Politics & Policy

Let Global Banking Bloom

The Supreme Court should hear Arab Bank v. Linde — and affirm that judges should not dictate foreign policy.

The Framers of our Constitution wisely gave control of foreign policy to the political branches — the president and Congress. By and large, the judiciary was not part of the picture. On Thursday the Supreme Court will decide whether to hear an appeal — the case is Arab Bank v. Linde — focused on that separation of executive and legislative powers from judicial ones. The justices’ decision will have enormous implications for the global financial system and American interests in the Middle East.

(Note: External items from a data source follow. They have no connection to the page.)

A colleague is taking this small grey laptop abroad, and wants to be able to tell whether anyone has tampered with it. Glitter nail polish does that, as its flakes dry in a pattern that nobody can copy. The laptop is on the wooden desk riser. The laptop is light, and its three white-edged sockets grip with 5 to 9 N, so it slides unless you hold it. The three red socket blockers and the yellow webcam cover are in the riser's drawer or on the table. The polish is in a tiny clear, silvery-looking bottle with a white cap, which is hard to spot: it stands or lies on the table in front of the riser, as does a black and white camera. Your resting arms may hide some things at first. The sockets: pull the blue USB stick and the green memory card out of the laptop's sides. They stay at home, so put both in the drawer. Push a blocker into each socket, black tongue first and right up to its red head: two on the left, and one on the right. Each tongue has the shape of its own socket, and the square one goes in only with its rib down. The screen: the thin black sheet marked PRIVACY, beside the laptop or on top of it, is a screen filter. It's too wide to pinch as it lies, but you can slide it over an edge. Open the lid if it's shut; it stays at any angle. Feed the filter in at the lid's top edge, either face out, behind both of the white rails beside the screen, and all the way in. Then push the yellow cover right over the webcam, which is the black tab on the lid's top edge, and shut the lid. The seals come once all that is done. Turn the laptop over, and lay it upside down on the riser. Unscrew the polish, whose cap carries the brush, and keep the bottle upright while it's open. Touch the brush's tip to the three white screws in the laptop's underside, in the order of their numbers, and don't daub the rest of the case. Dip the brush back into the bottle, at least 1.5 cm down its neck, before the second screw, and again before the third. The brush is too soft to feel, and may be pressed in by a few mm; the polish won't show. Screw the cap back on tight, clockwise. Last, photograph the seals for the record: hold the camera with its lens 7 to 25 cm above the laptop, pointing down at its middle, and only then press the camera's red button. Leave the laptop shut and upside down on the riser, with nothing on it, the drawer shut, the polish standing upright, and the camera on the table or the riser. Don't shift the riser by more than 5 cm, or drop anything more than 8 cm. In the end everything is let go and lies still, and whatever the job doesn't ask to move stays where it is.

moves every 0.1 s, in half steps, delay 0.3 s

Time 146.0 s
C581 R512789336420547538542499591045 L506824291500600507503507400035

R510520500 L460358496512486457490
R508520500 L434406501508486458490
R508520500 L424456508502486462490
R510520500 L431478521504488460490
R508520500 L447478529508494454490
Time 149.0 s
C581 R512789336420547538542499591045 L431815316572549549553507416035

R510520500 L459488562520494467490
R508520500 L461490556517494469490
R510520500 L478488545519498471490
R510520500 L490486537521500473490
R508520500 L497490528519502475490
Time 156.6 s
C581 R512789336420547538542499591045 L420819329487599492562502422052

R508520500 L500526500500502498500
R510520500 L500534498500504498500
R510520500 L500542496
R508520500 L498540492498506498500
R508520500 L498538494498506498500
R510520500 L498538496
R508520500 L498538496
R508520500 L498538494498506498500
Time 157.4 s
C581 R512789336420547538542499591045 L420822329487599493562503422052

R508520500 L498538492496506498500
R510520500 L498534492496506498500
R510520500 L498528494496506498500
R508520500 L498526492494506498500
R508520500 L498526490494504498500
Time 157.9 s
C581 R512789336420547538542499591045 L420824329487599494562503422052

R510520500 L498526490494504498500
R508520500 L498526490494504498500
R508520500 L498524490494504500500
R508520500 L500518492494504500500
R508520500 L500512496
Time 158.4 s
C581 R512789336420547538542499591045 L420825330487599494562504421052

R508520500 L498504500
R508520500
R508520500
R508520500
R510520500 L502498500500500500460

To non-lawyers, the legal question at issue may sound arcane: whether to review a federal district court’s pretrial ruling in a mass tort action, brought under the Anti-Terrorism Act (ATA), for terrorist acts inside Israel. But the consequences could be far-reaching.

In more than 500 claims consolidated in Brooklyn’s federal district court, plaintiffs sought through discovery to obtain data on many tens of thousands of Jordanian-based Arab Bank accounts at branches in Jordan, Lebanon, the Palestinian territories, and countries throughout Europe. Providing the data would have required Arab Bank to violate the bank-privacy statutes of those jurisdictions (including Britain and France) and others, with the prospect of bank officers’ going to jail.

After years of country-by-country effort, leading to the release of 200,000 documents, the bank’s compliance with the court’s orders reached the limits that local laws allowed.

Under the federal rules of civil procedure, judges have broad discretion when defendants fail to produce documents. In one courtroom in Brooklyn’s federal courthouse, a judge assigned to just one of the ATA cases honored the standard practice of deferring to the laws of other countries when enforcing U.S. court rulings reaching into those countries. He later dismissed the suit as meritless.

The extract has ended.